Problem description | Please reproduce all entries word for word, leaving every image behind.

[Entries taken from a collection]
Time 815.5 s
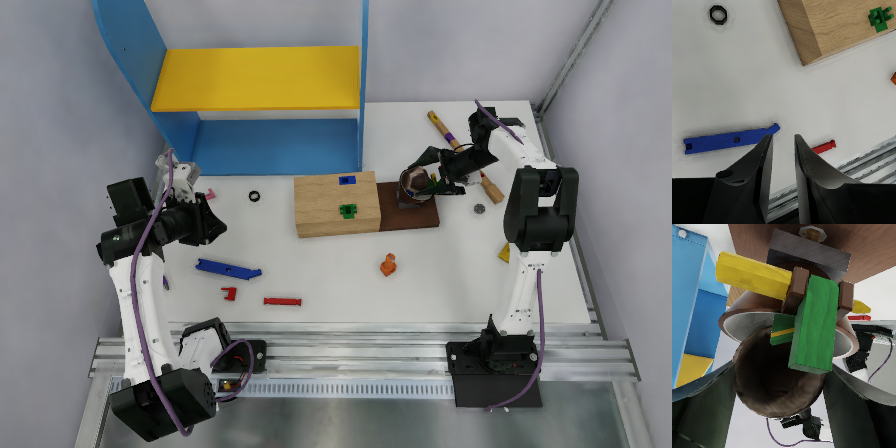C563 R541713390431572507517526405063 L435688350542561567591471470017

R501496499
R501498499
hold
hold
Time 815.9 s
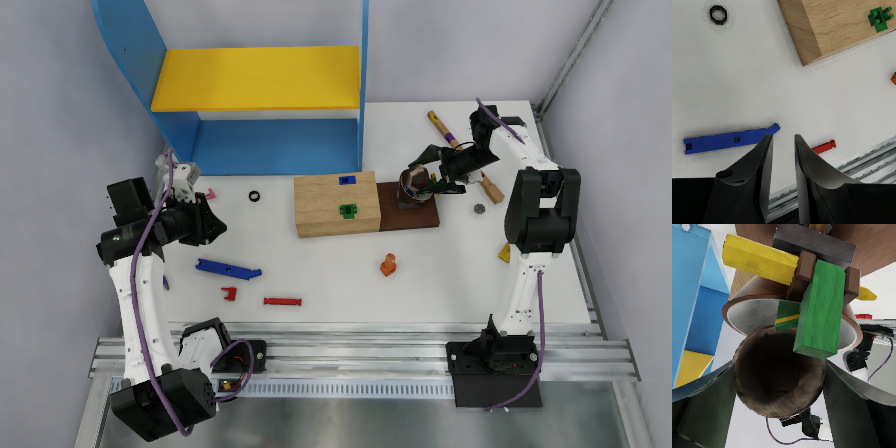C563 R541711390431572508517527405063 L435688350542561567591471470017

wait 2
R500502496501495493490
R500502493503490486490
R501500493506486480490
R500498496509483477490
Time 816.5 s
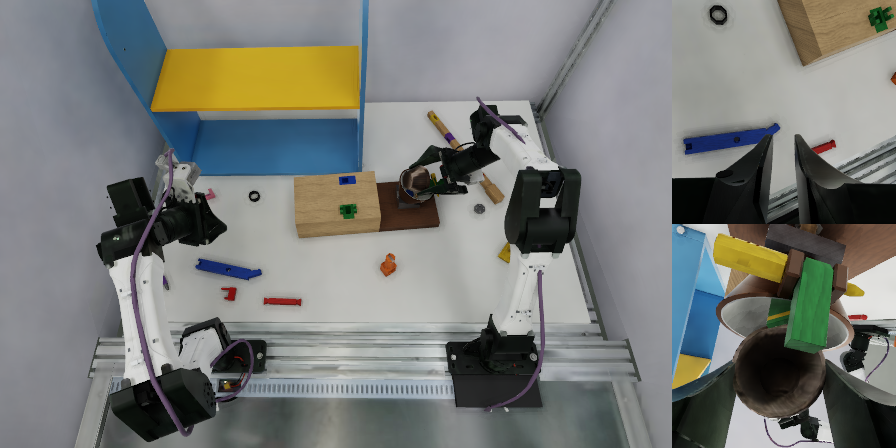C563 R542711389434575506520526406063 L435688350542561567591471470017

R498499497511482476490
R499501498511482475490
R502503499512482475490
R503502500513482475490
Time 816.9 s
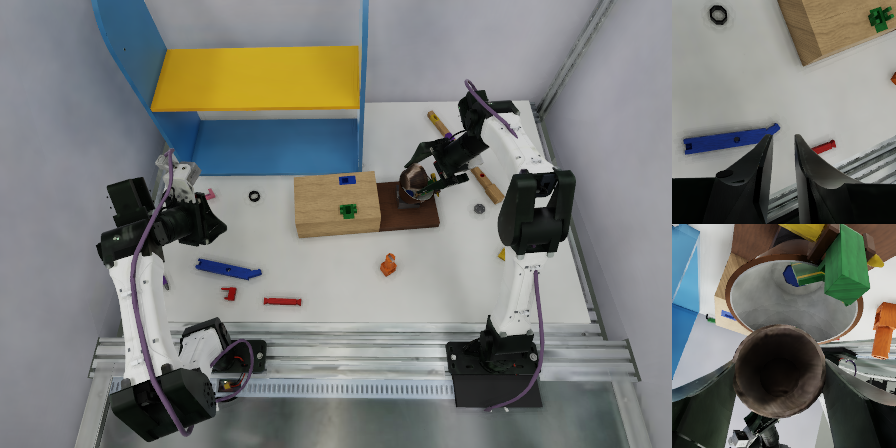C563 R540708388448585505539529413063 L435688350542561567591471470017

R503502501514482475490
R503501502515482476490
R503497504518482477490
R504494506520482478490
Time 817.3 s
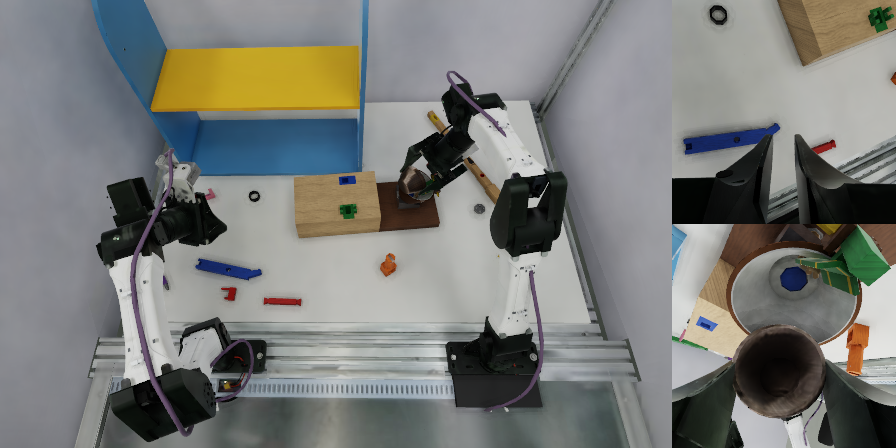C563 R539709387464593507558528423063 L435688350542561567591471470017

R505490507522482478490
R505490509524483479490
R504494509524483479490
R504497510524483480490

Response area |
Time 815.5 s
C563 R541713390431572507517526405063 L435688350542561567591471470017

R501496499
R501498499
hold
hold
Time 815.9 s
C563 R541711390431572508517527405063 L435688350542561567591471470017

wait 2
R500502496501495493490
R500502493503490486490
R501500493506486480490
R500498496509483477490
Time 816.5 s
C563 R542711389434575506520526406063 L435688350542561567591471470017

R498499497511482476490
R499501498511482475490
R502503499512482475490
R503502500513482475490
Time 816.9 s
C563 R540708388448585505539529413063 L435688350542561567591471470017

R503502501514482475490
R503501502515482476490
R503497504518482477490
R504494506520482478490
Time 817.3 s
C563 R539709387464593507558528423063 L435688350542561567591471470017

R505490507522482478490
R505490509524483479490
R504494509524483479490
R504497510524483480490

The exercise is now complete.